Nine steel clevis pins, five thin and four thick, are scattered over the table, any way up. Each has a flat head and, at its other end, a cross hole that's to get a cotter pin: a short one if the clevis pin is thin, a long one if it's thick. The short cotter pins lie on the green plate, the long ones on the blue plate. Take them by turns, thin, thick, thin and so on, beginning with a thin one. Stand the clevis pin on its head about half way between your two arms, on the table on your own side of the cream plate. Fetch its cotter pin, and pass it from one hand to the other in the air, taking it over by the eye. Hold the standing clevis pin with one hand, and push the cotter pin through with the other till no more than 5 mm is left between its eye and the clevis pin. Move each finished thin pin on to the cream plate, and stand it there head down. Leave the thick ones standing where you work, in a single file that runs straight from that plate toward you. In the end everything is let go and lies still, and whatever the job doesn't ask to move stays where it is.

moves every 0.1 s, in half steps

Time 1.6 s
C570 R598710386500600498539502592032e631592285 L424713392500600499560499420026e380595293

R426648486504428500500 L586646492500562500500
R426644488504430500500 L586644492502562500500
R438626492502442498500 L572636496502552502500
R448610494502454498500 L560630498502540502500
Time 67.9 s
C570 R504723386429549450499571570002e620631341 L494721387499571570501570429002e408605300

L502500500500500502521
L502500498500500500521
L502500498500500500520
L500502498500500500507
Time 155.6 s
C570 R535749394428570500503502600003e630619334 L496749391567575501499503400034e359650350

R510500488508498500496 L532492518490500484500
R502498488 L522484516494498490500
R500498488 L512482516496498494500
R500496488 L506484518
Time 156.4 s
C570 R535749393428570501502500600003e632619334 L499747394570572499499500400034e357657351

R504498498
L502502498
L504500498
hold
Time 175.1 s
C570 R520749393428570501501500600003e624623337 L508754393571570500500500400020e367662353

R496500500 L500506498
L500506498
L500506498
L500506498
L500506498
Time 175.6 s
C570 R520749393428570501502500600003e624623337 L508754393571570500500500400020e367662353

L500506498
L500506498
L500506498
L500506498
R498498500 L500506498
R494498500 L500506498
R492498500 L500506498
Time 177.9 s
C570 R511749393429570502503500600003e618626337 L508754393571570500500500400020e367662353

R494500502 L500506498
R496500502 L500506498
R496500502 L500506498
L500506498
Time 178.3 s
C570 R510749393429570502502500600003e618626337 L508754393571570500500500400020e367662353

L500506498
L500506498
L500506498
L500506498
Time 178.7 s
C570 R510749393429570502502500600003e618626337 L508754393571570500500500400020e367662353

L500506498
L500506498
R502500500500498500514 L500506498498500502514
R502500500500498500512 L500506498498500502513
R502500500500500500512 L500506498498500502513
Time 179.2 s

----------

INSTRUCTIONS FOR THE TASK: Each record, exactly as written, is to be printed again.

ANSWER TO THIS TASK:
Nine steel clevis pins, five thin and four thick, are scattered over the table, any way up. Each has a flat head and, at its other end, a cross hole that's to get a cotter pin: a short one if the clevis pin is thin, a long one if it's thick. The short cotter pins lie on the green plate, the long ones on the blue plate. Take them by turns, thin, thick, thin and so on, beginning with a thin one. Stand the clevis pin on its head about half way between your two arms, on the table on your own side of the cream plate. Fetch its cotter pin, and pass it from one hand to the other in the air, taking it over by the eye. Hold the standing clevis pin with one hand, and push the cotter pin through with the other till no more than 5 mm is left between its eye and the clevis pin. Move each finished thin pin on to the cream plate, and stand it there head down. Leave the thick ones standing where you work, in a single file that runs straight from that plate toward you. In the end everything is let go and lies still, and whatever the job doesn't ask to move stays where it is.

moves every 0.1 s, in half steps

Time 1.6 s
C570 R598710386500600498539502592032e631592285 L424713392500600499560499420026e380595293

R426648486504428500500 L586646492500562500500
R426644488504430500500 L586644492502562500500
R438626492502442498500 L572636496502552502500
R448610494502454498500 L560630498502540502500
Time 67.9 s
C570 R504723386429549450499571570002e620631341 L494721387499571570501570429002e408605300

L502500500500500502521
L502500498500500500521
L502500498500500500520
L500502498500500500507
Time 155.6 s
C570 R535749394428570500503502600003e630619334 L496749391567575501499503400034e359650350

R510500488508498500496 L532492518490500484500
R502498488 L522484516494498490500
R500498488 L512482516496498494500
R500496488 L506484518
Time 156.4 s
C570 R535749393428570501502500600003e632619334 L499747394570572499499500400034e357657351

R504498498
L502502498
L504500498
hold
Time 175.1 s
C570 R520749393428570501501500600003e624623337 L508754393571570500500500400020e367662353

R496500500 L500506498
L500506498
L500506498
L500506498
L500506498
Time 175.6 s
C570 R520749393428570501502500600003e624623337 L508754393571570500500500400020e367662353

L500506498
L500506498
L500506498
L500506498
R498498500 L500506498
R494498500 L500506498
R492498500 L500506498
Time 177.9 s
C570 R511749393429570502503500600003e618626337 L508754393571570500500500400020e367662353

R494500502 L500506498
R496500502 L500506498
R496500502 L500506498
L500506498
Time 178.3 s
C570 R510749393429570502502500600003e618626337 L508754393571570500500500400020e367662353

L500506498
L500506498
L500506498
L500506498
Time 178.7 s
C570 R510749393429570502502500600003e618626337 L508754393571570500500500400020e367662353

L500506498
L500506498
R502500500500498500514 L500506498498500502514
R502500500500498500512 L500506498498500502513
R502500500500500500512 L500506498498500502513
Time 179.2 s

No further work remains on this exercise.